Legolas looked down, ashamed of his own stupidity and mistrust. He should have known better of Dawn, and he deserved her wrath. "So Spike was your first?"

"Yes. Spike was my first. And since you're all of a sudden so interested in my romantic history, let me lay it out for you; there was that one night with Spike, and yes we both know it was wrong and stupid, but it happened anyway! Then there was Justin, the cute guy I made out with on Halloween when I was fifteen. He turned out to be a vamp and I staked him. That's pretty much it. Oh- I'm sorry- there was also this one time back in Edoras when I gave Eomer a hug, I'm pretty sure I accidentally touched his ass! As you can see, you've never had anything to worry about. I just hoped you had always trusted that."

Dawn finished her tirade out of breath, colour high in her cheeks, waiting for Legolas to respond. A part of her was embarrassed at her outburst, but it was all true, and at least it was all out in the open now.

As he stared down into Dawn's emerald eyes, Legolas could think of no suitable response.
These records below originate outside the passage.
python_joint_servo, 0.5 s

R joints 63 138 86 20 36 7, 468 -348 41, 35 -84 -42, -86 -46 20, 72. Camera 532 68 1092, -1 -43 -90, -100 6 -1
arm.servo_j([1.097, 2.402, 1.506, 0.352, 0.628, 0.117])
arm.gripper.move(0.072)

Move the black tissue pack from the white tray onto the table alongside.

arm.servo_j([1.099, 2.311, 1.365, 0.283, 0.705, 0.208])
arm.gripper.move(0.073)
There was so much he wanted to tell Dawn, a million apologies he wanted to make to her, but there were no words in the Elven tongue, the Common, or even in Dawn's Valley-speak that would suffice.

Finally, he reached out and laid his hands gently on Dawn's cheeks, pulling her face to his, his kiss speaking much more eloquently than his words. "I'm sorry, I'm sorry, I'm sorry," he murmured against her lips, pressing light kisses to them in between words.
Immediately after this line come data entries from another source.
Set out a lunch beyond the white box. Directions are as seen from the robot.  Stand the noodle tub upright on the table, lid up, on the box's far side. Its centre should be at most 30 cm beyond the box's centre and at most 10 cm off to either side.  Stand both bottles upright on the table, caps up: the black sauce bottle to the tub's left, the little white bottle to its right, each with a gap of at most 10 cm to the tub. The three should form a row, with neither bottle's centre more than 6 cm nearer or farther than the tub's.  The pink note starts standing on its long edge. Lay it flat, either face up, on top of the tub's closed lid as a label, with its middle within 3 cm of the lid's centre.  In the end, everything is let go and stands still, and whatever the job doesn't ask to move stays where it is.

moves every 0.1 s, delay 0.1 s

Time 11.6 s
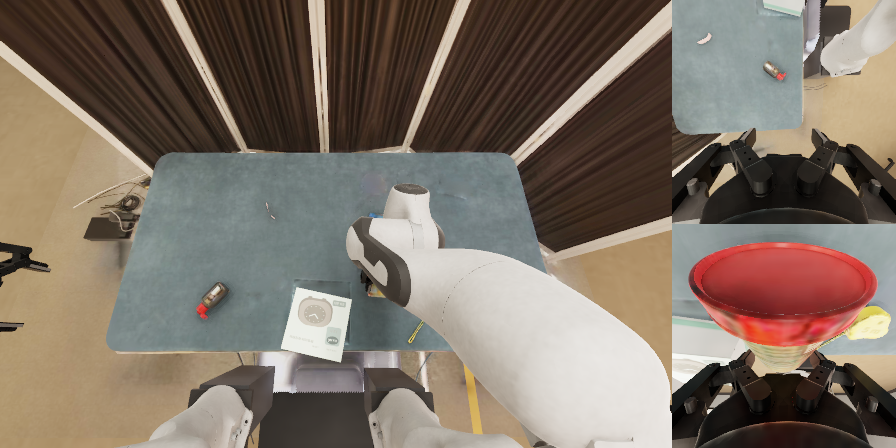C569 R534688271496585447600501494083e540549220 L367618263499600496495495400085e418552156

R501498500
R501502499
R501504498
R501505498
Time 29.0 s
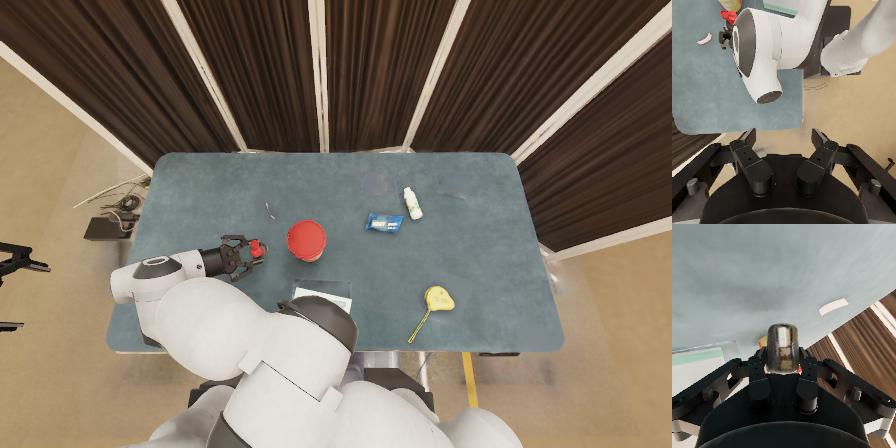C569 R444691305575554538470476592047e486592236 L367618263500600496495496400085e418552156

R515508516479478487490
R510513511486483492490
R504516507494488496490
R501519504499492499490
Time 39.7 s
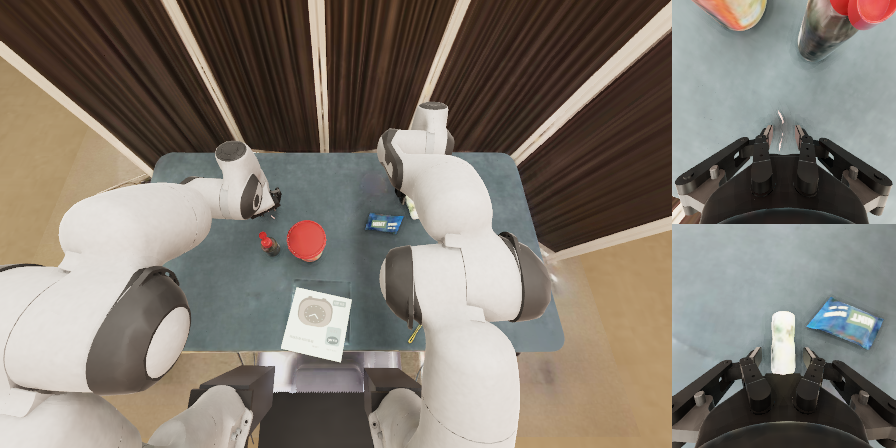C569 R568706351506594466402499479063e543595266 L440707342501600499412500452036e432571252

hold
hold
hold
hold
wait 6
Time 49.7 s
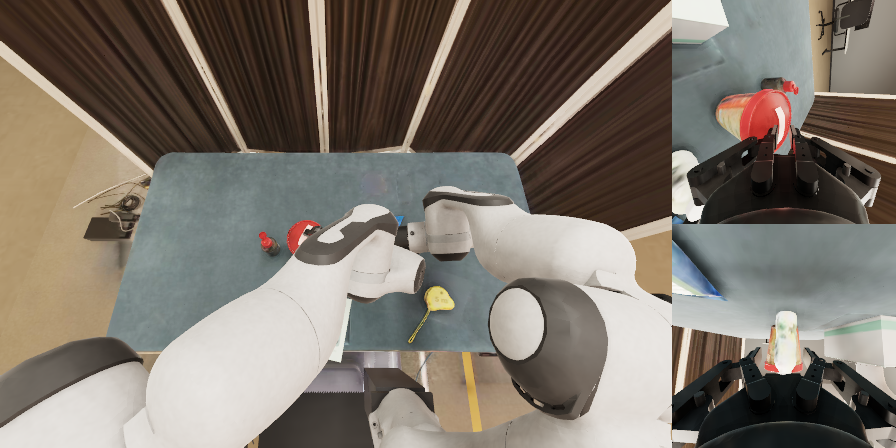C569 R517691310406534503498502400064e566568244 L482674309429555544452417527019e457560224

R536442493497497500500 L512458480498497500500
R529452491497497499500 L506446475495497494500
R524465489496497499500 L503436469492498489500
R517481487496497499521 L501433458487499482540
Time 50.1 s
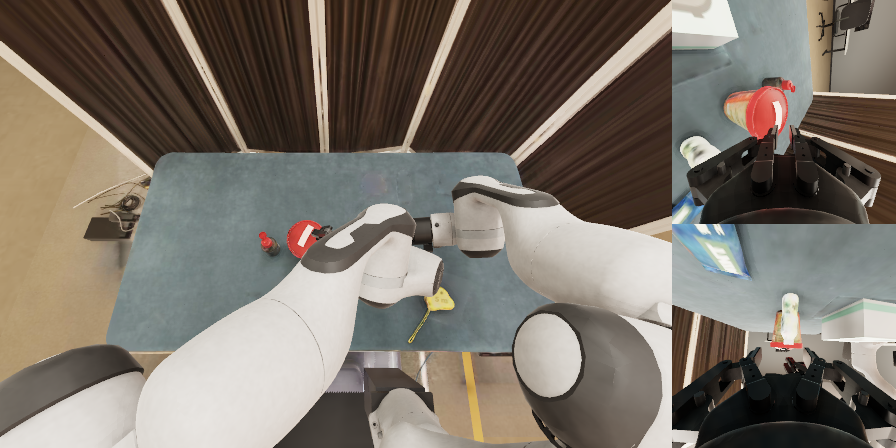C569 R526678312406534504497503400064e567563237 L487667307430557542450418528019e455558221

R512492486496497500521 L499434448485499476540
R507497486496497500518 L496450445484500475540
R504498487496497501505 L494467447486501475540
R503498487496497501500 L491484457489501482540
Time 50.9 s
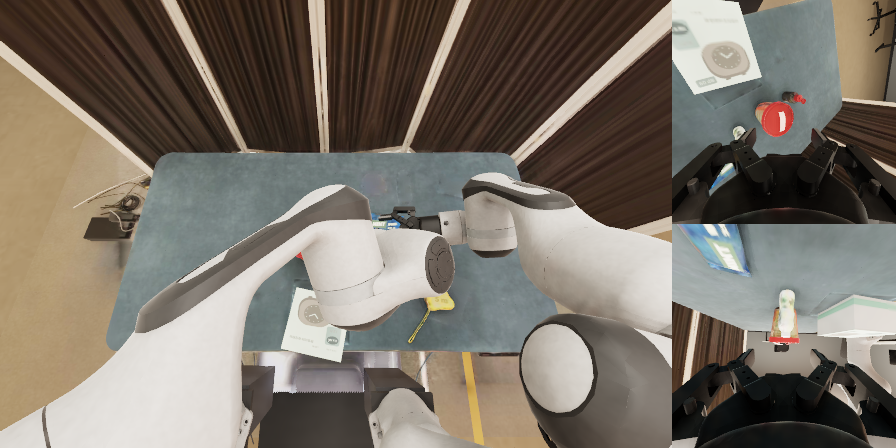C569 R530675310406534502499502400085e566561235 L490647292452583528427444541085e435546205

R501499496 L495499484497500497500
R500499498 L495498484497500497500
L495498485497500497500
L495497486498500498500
"I was wrong, and stupid. Amin ikotane hiraetha, amin saimela lle ikotane. Please forgive me." [I'm so sorry, I love you so much.]

"Of course I'll forgive you. Amin mela lle, vithel, amin Aran. Estelio tanya," Dawn responded, littering his face with feather-light kisses of her own. [I love you, also, my King. Trust that.]
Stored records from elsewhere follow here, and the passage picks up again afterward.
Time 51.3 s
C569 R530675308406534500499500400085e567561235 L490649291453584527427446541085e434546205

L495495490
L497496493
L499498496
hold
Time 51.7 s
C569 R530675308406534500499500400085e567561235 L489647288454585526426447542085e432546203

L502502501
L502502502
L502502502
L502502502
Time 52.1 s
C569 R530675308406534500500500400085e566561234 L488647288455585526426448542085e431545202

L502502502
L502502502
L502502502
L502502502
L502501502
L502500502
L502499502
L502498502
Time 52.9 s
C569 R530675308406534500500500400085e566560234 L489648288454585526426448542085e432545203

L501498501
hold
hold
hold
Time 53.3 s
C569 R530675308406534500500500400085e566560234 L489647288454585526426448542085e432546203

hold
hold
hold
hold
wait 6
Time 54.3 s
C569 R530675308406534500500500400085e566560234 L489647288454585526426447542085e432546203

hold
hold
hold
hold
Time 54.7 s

Pulling away, Legolas smiled. "I do," he vowed. "I do trust in that."

A sudden realisation swept over Dawn, lightening her heart in ways she'd almost forgotten. Certainty settled within her. "We're gonna be ok, aren't we?"

"Count on it," Legolas quipped, knowing she loved it when he used her phrases. A slient communication passed between the couple, and hand in hand they made their way to the door, prepared to go and find the friends and guests they'd so hastily abandoned.

Legolas reached out a hand and pulled the door open. Two identical Elves jumped back in surprise, having not been prepared for the approach of the couple, only to jump into a third dark-haired Elf hovering in the hall just behind them.

"Hello," Elrohir smiled brightly. Elladan and Arwen seemed to be attentively studying their feet.

Dawn and Legolas exchanged a look, and then, grinning, leaned in for a kiss.